DeepSeek V3.1 is DeepSeek's August 21, 2025 model update introducing hybrid inference with selectable thinking and non-thinking modes in one endpoint. It strengthens tool use and multi-step agent capabilities over DeepSeek-V3.

ReasoningTool Use
index.ts
import { streamText } from 'ai'
const result = streamText({
model: 'deepseek/deepseek-v3.1',
prompt: 'Why is the sky blue?'
})

What To Consider When Choosing a Provider

  • Configuration: Two usage modes share the same model. Test both thinking and non-thinking paths in your integration to confirm your application correctly interprets response structure under each mode.
  • Zero Data Retention: AI Gateway supports Zero Data Retention for this model via direct gateway requests (BYOK is not included).

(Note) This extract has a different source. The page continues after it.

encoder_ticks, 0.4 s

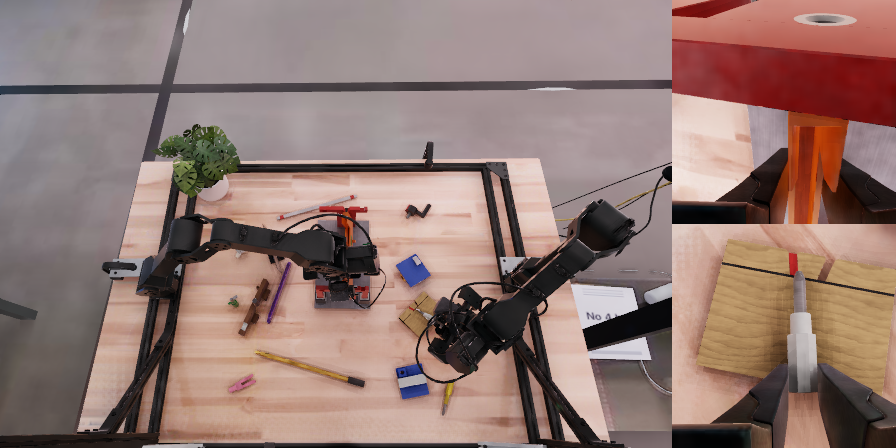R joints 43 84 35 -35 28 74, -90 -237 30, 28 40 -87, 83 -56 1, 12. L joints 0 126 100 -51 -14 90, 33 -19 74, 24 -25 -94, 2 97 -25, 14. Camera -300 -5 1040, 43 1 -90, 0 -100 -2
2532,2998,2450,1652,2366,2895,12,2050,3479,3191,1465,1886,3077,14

To configure this, check the documentation.
  • Authentication: AI Gateway authenticates requests using an API key or OIDC token. You do not need to manage provider credentials directly.

When to Use DeepSeek V3.1

Best For

  • Mixed agent pipelines: Combine reasoning-heavy steps (tool planning, code generation) with fast-response steps (parsing, classification) through a single endpoint
  • Software engineering automation: SWE-Bench and Terminal-Bench improvements translate to better code generation and execution performance
  • Anthropic API compatibility: Existing Anthropic-format integrations route to DeepSeek V3.1 with minimal integration change
  • Complex multi-step search: The thinking mode's improved efficiency reduces total response latency for multi-step workflows
  • Upgrading from DeepSeek-V3: Backward-compatible API routing plus optional thinking mode

Consider Alternatives When

  • Pure reasoning workloads: DeepSeek-R1 remains the dedicated reasoning specialist
  • Multilingual stability critical: DeepSeek-V3.1 Terminus addresses reliability issues for Chinese-English code-switching output consistency
  • Straightforward chat or completion: DeepSeek-V3 may be more cost-efficient for high-volume workloads without hybrid inference needs

Conclusion

DeepSeek V3.1 consolidates thinking and non-thinking modes into a single endpoint, simplifying deployment for reasoning-capable systems. It adds capability over DeepSeek-V3 for agentic and software engineering tasks.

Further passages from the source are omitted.